Myanmar has blamed Bangladesh for failing to send back 3,000 odd Rohingya refugees this week that it had agreed to take back.
A fresh effort for repatriation of nearly 3500 Rohingyas was to begin on Thursday, with both governments vowing to get the repatriation process started this week.
But it qall fell flat as no one in the refugee camps boarded the buses intended to ferry them across the border.
Despite a 2017 pact signed by the two countries, the repatriation efforts have failed so far, with no Rohingya agreeing to return without guarantees of safety and citizenship.
Myanmar’s foreign ministry blamed Bangladesh for the failure in a smart move designed to hold Dhaka responsible for not sending back the Rohingyas earmarked for repatriation.
A Burmese foreign ministry official was quoted by the pro-government “New Light of Myanmar” as saying that
Bangladesh officials failed to distribute the “correct paperwork” to the returnees.
“Smooth repatriation for the displaced persons would require adherence to the bilateral agreement.
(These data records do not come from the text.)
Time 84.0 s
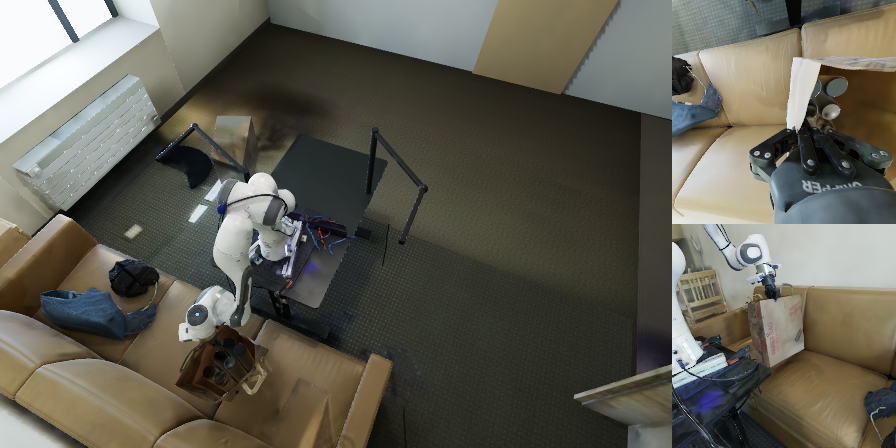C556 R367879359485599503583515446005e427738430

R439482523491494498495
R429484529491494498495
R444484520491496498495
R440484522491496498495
The Bangladesh officials were expected to distribute to the returnees verification forms that was not done ,” said the official.
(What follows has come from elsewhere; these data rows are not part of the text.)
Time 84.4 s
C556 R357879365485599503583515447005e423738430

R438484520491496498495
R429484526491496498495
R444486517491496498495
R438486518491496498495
These forms fall short of granting citizenship to the Rohingyas but attest their claims of residence in villages of Rakhine state.
The Burmese foreign ministry official confirmed that China and Japan were actively pushing for starting the repatriation process to scale down tensions in the Rakhine and sort out the massive humanitarian problem.
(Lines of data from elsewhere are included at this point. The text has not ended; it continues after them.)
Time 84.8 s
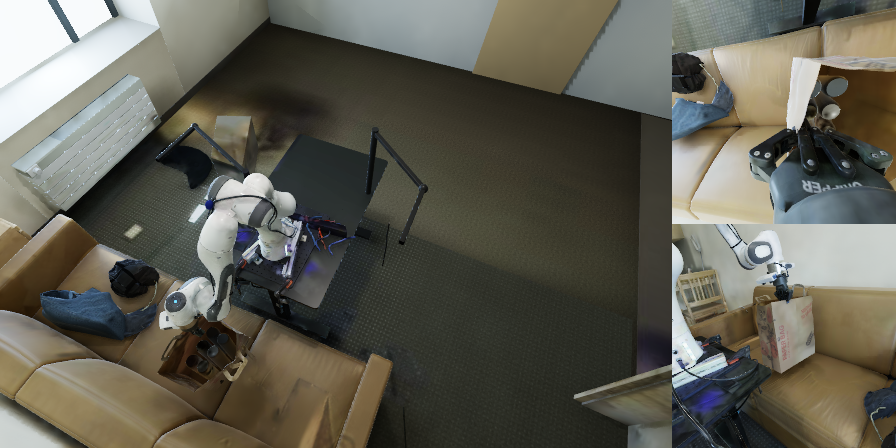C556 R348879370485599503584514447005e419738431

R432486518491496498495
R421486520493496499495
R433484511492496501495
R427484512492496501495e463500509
“It was the Chinese who informed us of Bangladesh’s intention to start the repatriation process,” the official said.
Bangladesh Prime Minister Sheikh Hasina during her visit to China last month has prodded Beijing to play a “decisive role” in getting the Rohingya repatriation started .
With this week’s failure to get the process going, Hasina’s government appeared to be getting impatient.
Her foreign minister A K Abdul Momen described as “very disappointing” the insistence by the Rohingyas on grant of Burmese citizenship as a pre-condition for return.
But global rights group and UN officials insist that condition for return of the Rohingyas do not exist in Rakhine.
Christopher Sidoti, a member of the UN fact finding team to Rakhine, was quoted in media as saying that the Rohingyas would be “going back to a situation of persecution.”